Left-wing spokespeople, who torment us as they do with whips and scorpions, have become infatuated with the position of the prophet of doom. That position is pathetic and false. The media love to quote them as part of the demoralization effort that states that the worse things get, the more we will realize that there is no alternative and we must make peace (it is also part of the left wing's arrogance, this time about the region's Arabs, to say that everything depends solely on us and on the brilliant plans we propose). Unlike the false prophets of doom, the true prophets wisely incorporated words of consolation in their rebukes. The prophecies of destruction were not the only ones fulfilled; the prophecies of consolation came true as well.

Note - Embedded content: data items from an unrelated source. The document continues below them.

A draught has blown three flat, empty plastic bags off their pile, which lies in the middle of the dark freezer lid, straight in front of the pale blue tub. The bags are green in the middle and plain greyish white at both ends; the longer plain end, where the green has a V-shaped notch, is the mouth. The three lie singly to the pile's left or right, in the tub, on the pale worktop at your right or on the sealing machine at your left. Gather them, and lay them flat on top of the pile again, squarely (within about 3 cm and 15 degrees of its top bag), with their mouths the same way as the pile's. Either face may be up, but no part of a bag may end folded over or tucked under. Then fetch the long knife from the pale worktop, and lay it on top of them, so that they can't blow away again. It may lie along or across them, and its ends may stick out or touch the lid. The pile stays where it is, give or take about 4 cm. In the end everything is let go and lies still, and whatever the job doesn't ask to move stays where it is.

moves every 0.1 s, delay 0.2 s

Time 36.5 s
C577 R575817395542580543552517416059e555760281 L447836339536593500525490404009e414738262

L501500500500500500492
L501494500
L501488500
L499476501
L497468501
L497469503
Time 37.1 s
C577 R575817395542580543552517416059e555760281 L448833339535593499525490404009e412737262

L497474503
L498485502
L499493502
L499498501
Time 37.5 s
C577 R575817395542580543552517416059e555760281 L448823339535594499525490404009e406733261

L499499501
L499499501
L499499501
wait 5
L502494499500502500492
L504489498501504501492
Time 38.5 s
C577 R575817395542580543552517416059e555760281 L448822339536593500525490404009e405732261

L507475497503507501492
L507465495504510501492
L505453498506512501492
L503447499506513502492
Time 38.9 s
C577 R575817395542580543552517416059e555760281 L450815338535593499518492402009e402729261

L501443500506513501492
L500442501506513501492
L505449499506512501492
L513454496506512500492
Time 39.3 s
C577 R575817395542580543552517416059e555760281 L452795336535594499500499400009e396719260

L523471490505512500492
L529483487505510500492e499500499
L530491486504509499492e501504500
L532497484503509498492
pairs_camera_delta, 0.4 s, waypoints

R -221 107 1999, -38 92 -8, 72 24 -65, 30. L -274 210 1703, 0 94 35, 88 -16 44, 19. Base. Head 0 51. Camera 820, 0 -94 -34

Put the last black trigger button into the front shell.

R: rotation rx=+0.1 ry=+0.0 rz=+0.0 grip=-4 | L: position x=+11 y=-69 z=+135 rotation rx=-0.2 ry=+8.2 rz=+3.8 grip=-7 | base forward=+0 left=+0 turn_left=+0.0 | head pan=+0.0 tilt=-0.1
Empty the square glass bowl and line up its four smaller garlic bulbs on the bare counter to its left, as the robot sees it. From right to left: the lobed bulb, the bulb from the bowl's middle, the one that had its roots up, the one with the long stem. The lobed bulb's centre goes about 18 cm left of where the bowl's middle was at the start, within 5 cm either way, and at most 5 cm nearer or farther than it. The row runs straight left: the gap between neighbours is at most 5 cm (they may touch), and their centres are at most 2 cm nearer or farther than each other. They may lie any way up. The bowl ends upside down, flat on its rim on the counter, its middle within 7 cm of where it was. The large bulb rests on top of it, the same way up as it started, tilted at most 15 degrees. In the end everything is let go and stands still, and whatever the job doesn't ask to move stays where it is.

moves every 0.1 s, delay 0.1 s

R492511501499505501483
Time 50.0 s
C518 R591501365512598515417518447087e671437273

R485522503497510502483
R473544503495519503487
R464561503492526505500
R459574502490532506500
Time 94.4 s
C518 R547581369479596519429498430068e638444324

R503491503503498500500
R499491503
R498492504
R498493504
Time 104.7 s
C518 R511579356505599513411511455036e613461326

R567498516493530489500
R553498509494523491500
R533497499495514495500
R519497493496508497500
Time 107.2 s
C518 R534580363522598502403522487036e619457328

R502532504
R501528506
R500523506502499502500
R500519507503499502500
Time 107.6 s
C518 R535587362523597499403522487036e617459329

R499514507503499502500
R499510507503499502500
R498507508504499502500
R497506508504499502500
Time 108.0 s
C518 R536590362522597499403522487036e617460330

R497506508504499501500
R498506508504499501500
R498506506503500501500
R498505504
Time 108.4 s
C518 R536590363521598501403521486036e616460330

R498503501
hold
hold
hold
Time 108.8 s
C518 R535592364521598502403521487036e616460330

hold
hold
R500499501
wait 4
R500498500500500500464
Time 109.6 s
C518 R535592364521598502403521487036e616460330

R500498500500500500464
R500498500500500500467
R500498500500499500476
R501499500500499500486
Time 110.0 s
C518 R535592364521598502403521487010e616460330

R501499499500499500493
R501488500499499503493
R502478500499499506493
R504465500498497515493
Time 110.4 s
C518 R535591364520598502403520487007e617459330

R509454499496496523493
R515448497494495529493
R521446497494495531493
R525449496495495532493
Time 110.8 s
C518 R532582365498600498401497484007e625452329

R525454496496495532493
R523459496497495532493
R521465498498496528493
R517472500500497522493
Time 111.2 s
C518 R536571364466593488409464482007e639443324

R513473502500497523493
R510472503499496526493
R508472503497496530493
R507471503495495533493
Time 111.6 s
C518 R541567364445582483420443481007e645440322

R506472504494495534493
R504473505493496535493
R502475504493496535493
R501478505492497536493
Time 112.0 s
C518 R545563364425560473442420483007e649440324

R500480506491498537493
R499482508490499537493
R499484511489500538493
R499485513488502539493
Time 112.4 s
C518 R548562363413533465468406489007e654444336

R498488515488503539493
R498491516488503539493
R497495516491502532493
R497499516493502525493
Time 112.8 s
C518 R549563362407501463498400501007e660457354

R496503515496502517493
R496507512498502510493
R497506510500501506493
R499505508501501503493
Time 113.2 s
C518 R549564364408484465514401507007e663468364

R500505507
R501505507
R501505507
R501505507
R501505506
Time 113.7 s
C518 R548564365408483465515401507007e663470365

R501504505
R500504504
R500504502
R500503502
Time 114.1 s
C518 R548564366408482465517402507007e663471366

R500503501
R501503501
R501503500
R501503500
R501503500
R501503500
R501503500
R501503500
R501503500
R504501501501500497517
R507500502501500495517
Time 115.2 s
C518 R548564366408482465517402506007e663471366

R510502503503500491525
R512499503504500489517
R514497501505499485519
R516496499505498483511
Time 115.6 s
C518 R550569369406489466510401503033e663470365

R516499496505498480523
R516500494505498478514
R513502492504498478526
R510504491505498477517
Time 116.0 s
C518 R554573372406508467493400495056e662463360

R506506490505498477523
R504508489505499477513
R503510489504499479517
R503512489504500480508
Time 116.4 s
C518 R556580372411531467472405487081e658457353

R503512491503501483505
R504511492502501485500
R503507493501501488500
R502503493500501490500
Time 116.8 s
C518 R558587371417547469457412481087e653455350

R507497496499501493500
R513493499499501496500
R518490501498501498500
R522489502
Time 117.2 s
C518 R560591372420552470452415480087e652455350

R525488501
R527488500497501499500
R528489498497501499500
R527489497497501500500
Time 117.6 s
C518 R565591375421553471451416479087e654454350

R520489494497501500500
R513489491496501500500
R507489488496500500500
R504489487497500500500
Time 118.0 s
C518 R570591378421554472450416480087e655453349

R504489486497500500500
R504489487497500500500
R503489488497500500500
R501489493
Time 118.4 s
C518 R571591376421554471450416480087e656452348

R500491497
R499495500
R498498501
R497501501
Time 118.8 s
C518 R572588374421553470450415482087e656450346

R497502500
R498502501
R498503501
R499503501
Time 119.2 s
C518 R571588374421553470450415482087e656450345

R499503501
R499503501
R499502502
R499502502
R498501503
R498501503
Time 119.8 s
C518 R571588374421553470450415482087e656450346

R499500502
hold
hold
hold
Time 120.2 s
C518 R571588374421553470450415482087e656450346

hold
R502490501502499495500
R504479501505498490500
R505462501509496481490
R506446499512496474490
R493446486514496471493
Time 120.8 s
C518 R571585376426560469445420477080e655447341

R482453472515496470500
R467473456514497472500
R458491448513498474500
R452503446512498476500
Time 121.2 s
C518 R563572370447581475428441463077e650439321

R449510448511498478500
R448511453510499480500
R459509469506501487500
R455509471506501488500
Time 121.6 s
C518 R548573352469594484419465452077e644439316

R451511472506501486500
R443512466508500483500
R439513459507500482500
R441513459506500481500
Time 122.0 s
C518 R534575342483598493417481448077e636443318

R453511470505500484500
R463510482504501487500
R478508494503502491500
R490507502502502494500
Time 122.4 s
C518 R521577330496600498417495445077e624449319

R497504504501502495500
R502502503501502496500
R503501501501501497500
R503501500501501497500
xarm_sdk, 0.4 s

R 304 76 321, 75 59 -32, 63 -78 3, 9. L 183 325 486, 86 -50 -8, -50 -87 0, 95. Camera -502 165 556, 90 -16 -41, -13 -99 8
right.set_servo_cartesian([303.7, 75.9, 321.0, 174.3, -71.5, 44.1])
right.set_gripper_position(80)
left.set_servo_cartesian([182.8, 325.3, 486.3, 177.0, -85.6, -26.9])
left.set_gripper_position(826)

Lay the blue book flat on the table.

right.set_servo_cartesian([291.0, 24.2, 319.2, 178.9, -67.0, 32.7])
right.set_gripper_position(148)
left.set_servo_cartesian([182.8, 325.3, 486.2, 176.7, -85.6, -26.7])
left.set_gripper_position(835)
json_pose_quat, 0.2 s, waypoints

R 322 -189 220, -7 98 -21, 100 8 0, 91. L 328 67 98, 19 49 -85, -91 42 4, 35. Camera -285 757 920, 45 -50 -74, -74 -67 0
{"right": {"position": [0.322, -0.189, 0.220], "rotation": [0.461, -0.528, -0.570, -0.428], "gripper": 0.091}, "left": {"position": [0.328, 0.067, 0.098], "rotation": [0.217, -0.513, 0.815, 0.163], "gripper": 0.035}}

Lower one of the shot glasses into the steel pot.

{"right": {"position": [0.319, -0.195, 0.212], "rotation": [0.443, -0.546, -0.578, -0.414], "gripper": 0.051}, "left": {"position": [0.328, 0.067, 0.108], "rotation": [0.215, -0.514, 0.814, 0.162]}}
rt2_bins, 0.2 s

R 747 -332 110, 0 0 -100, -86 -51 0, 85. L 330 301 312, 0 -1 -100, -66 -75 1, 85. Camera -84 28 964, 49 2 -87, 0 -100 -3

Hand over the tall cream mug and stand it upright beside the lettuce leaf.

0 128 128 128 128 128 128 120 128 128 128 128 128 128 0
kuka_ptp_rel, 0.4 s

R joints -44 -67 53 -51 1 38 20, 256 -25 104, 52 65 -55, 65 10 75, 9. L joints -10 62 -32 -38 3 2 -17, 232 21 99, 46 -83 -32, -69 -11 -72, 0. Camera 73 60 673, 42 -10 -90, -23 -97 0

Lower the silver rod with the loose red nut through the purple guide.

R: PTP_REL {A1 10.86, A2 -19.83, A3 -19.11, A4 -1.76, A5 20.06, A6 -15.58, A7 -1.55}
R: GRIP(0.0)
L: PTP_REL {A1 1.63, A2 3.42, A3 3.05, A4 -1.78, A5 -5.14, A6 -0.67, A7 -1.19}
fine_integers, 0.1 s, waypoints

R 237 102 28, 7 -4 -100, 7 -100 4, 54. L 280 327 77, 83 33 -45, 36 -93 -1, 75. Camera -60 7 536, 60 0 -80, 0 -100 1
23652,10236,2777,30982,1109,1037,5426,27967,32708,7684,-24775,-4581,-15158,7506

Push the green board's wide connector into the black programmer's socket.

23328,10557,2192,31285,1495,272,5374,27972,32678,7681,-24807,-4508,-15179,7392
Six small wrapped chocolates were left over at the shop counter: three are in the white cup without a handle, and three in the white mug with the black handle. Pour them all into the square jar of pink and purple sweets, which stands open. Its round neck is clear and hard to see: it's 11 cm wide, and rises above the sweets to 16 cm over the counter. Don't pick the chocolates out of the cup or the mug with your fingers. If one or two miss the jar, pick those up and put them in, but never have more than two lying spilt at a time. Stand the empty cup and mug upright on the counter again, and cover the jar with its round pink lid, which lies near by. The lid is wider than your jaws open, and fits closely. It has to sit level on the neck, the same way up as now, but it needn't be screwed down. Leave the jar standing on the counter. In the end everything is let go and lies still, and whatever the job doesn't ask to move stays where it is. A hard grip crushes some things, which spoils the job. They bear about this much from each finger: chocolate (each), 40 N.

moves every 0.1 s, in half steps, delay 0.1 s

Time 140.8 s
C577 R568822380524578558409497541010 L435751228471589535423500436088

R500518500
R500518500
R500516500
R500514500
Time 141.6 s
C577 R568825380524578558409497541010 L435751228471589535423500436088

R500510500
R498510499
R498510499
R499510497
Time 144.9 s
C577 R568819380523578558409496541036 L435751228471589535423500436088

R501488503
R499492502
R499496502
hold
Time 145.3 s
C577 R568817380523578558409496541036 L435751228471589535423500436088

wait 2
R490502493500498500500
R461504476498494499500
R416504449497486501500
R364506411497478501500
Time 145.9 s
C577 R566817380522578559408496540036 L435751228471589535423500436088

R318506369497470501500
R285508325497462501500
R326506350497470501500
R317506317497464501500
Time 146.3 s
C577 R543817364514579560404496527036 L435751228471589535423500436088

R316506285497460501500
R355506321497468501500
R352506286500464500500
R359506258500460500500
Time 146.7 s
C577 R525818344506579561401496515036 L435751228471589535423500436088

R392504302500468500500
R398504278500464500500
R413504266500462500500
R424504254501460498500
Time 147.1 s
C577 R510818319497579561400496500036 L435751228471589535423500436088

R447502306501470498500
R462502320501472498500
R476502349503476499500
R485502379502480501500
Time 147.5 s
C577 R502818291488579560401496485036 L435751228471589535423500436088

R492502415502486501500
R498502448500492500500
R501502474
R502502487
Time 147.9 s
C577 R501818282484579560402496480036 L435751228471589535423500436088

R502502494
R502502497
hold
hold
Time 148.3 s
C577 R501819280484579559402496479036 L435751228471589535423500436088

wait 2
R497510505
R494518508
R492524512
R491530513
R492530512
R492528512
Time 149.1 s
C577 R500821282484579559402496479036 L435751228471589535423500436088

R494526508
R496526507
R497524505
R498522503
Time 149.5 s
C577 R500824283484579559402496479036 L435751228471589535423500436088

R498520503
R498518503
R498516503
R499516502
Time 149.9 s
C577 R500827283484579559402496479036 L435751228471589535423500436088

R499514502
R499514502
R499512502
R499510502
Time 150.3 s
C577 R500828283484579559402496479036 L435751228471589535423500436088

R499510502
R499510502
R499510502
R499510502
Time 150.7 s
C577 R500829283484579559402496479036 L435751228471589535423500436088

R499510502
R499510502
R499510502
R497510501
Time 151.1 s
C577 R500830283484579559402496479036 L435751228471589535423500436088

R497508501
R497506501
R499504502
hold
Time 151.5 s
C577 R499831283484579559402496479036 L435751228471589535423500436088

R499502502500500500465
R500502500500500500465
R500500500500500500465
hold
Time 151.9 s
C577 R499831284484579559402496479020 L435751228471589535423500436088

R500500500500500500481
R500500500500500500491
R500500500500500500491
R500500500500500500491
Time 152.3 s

So wrote Jeremiah, the prophet of destruction, whose words of anger and reproof stemmed from true love for his people and a belief that they could improve: "All who devour you will be devoured, and all your enemies, every one of them, shall go into captivity. Those who plunder you will be plundered, and those who prey upon you I will give for prey themselves. I will restore you to health and heal your wounds, says the Lord, because they called you an outcast: 'That is Zion; no one cares for her.'"

Until recently, Zion was called "outcast," and no one cared about it. Then a movement to seek Zion woke within us, and this movement, named for Zion, brought us home. We have had enough of false prophets who torment us through no fault of our own. We need those who truly care for Zion.